Mesa Musings: The dance floor beckons
I can’t dance. Not a lick.
But that’s not always been the case.
As a student at Lindbergh Elementary School in Costa Mesa from 1952-56, we received square dance and social dance lessons on rainy afternoons. I discovered that I enjoyed the sensation of holding a girl in my arms.
When I attended Everett A. Rea Junior High School from 1956-58, I took regular social dance lessons — and became rather adept. I learned all the popular moves from swing and waltz to foxtrot and cha-cha.
At Costa Mesa High School from 1958-62, I regularly attended the school’s sock hops in the gym and its proms.
As a high school senior, I had a lead role in our spring musical, an original production about life on a 1960s high school campus. The show included a gymnasium dance scene.
I portrayed a somewhat flamboyant character and, during the dance scene, presented an outrageous (for the time) rendition of the Surfer Stomp. My antics elicited laughter and applause.
In the Army, I occasionally spent evenings at the post’s nightclub. My buddies laughed at my limber, unorthodox dance moves.
Later, following my military service, I danced at galas and banquets associated with my profession. A longtime colleague referred to me, with no small measure of envy, as “The Poor Man’s Michael Jackson.”
I danced at the weddings of each of my three daughters. I was never shy about hoofing it in public.
Recently, my wife, Hedy, and I attended the wedding of our niece. I didn’t dance. It wasn’t that I didn’t want to. Put simply, it’s because I’m no longer able to.
I’m completely devoid of rhythm.
How, you ask, does one lose his rhythm?
More than five years ago I was diagnosed with Parkinson’s disease. Parkinson’s is a degenerative brain disorder that occurs when certain nerve cells die or become impaired. The cells produce a chemical — dopamine — that facilitates smooth, coordinated body movement.
Daily, my body subtly sheds dexterity.
The disease is progressive and has no cure. Patients exhibit such symptoms as tremors or shaking, slowness of movement, rigidity or stiffness, and balance difficulties. Other signs include a shuffling gate, cognitive problems or muffled speech.

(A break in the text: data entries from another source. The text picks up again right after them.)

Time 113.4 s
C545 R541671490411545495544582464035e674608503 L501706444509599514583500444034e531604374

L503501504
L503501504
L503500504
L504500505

My Parkinson’s symptoms have conspired to rob me of my dancing ability. Oh, I can get out on the floor and perambulate a little, but I can’t make a statement. Not like I used to!
At our niece’s wedding, I realized just how much I miss being able to dance. It’s not something that I routinely ruminate about, but my “lost ability” caused me considerable regret at the high-energy wedding reception.

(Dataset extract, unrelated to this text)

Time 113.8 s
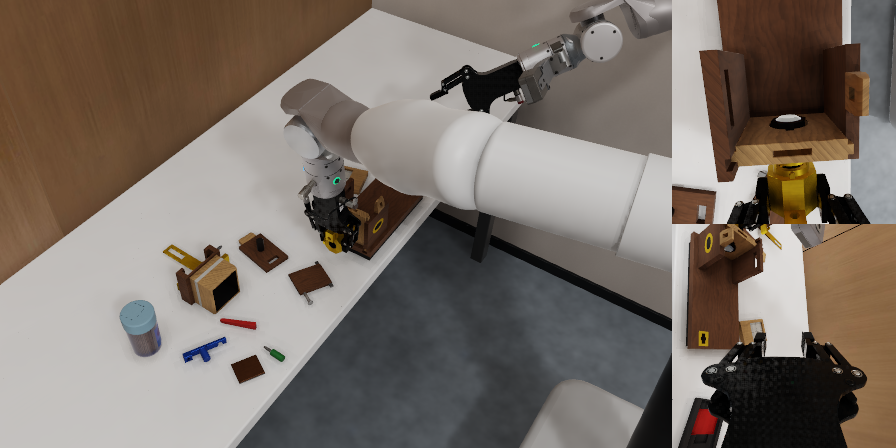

I still experience within my soul the beat or pulsating rhythm of a musical piece, but am unable to adequately interpret it with my body.
I lack fluidity and ease of movement. My legs are mildly rigid.
My father, who suffered from Parkinson’s for more than a decade and died shortly after I was diagnosed, reached a point in his later years when he was unable to walk without the assistance of an aide or a walker. I’m not there, but I could be on his glide path.
I relayed my wedding reception experience to my neurologist during a recent visit. She refused to join me in my pity party.
“What a great opportunity, Jim,” she enthused (she’s always enthusing — she’s an ever-abiding enthusiast!). “I just happen to know of a new dance class being offered especially for Parkinson’s patients. Let’s get you signed up!”
My wife shared her zeal.
“Yeah, but will I get my fluidity back?” I stipulated. “I’ve lost my mojo!”
“No guarantees,” was my neurologist’s rejoinder. There never are with this vile disease. “But maybe you’ll become a better dancer than you were at the reception. And that’s something to shoot for.”
Baby steps.
Life, I’ve learned, brings changes — not all of them welcome. Everything this side of eternity is provisional.
But one should never give up fighting for one’s mojo!
JIM CARNETT lives in Costa Mesa. His column runs Tuesdays.